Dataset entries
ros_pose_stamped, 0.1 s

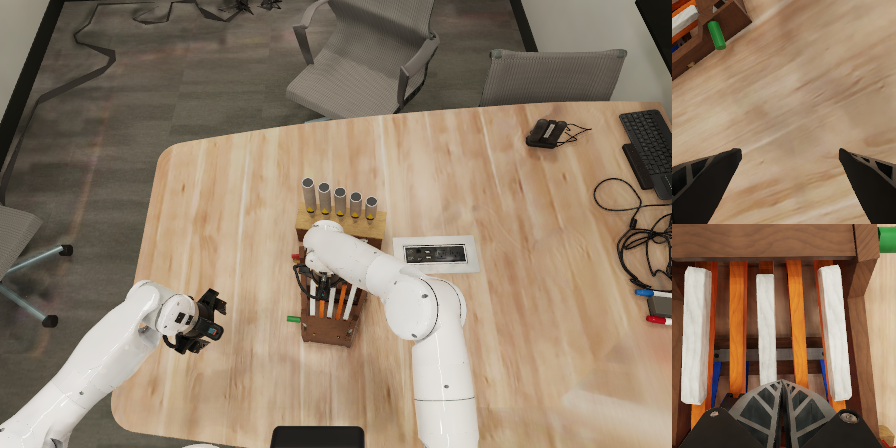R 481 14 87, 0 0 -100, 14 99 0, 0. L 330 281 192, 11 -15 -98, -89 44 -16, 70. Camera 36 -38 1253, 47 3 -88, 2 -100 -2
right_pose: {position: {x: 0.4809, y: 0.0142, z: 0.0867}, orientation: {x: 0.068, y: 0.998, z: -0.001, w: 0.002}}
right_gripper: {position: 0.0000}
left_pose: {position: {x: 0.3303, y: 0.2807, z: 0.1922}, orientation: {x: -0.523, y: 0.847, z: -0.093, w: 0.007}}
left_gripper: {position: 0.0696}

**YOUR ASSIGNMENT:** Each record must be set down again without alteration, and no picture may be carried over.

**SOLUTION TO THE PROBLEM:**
ros_pose_stamped, 0.1 s

R 481 14 87, 0 0 -100, 14 99 0, 0. L 330 281 192, 11 -15 -98, -89 44 -16, 70. Camera 36 -38 1253, 47 3 -88, 2 -100 -2
right_pose: {position: {x: 0.4809, y: 0.0142, z: 0.0867}, orientation: {x: 0.068, y: 0.998, z: -0.001, w: 0.002}}
right_gripper: {position: 0.0000}
left_pose: {position: {x: 0.3303, y: 0.2807, z: 0.1922}, orientation: {x: -0.523, y: 0.847, z: -0.093, w: 0.007}}
left_gripper: {position: 0.0696}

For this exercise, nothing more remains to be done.